The snag is that nobody seems to know what exactly the president is doing to stop the killings and how long it will take and how many more should be killed before his efforts will start yielding positive results because the killings continued apace even while he was on the tour.

And the bombshell. Three months after Idris contemptuously walked out on the long-suffering people of Benue, the president said he was unaware of such impudence.

He said he was surprised that the police chief did not spend 24 hours in Benue when he directed him to relocate to the state and remain there till peace was restored.

“I am getting to know this in this meeting. I am quite surprised,” he said.

This confession raises a lot of questions. If Buhari truly does not know that Idris spent less than a day in Benue despite his marching order, what exactly does he know?

Shouldn’t the president know? His media aide, Femi Adesina, says not necessarily. Speaking Tuesday, Adesina said the fact that Buhari didn’t know about the antics of his police chief is a proof that his principal is not all-knowing.

“It just tells you that the president is not omniscient,” he said.

“As president and commander-in-chief, he has other channels, but it doesn’t mean that he gets every information under the sun.”

Shouldn’t the president be sagacious enough, well-informed and all-seeing in security matters, considering his military background? Wasn’t that one of the reasons Nigerians opted for him in the 2015 election?

Adesina demurs. “It is not correct, even in the best countries in the world, the super powers, there still would be security breaches and failures. It is not correct.”

Doubling down on his claim that Buhari shares no responsibility in the carnage, Adesina blamed the people.

“Security is a collective responsibility; it is not the responsibility of the president alone. What Nigerians expect is that everything will flow from the top to bottom, which is not correct. It rather should even flow from the bottom up.

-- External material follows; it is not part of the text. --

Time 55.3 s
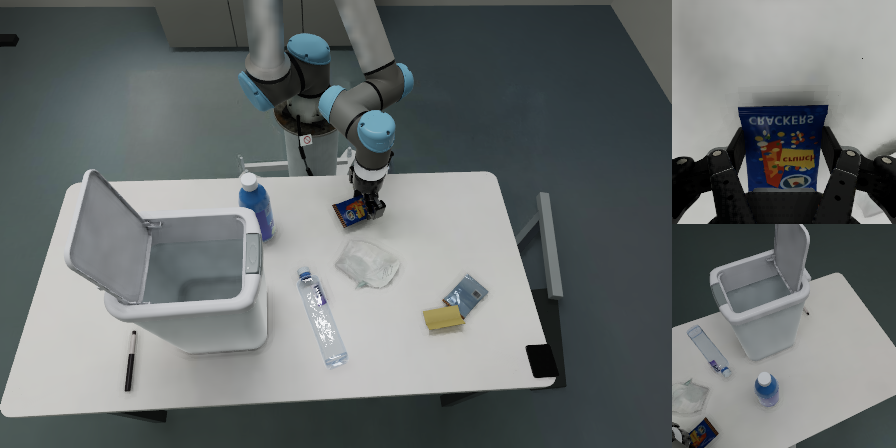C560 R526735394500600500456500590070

“What Nigerians expect is that the president would be like a knight in shining armour who comes to settle all security issues even in wards and villages and hamlets. No, it doesn’t work that way,” he rationalised.

Undamageable reputation

Both the president and his media aide are being smart by half. By pushing the blame to the police chief, Buhari was playing politics and living true to his Teflon reputation. Nothing sticks to him. He revels in having “undamageable reputation.” There are always fall guys who take the rap on his behalf. But blaming IGP Idris for the president’s personal failures is not smart politics. Whatever victory that accrues therefrom will be pyrrhic. Buhari should learn to take responsibility for the failures of his government.

That said, now that the president knows the Inspector-General of Police flouted his order, what will he do?

Many people believe nothing will happen. He will once again sleepwalk over the scandal.

Nigerians have become increasingly cynical. Understandably so. They are distrustful, or even contemptuous of the government and the man they hailed as the messiah barely three years ago.

Many believe that the president is feigning ignorance of the happenings in his government as an alibi. By claiming always that he does not know anything, the president thinks he can be shielded from culpability.

The success of such tactic is ephemeral because it cannot trump the judgment of history.

Ikechukwu Amaechi is the MD/Editor-in-Chief, TheNiche on Sunday newspaper, Ikeja, Lagos.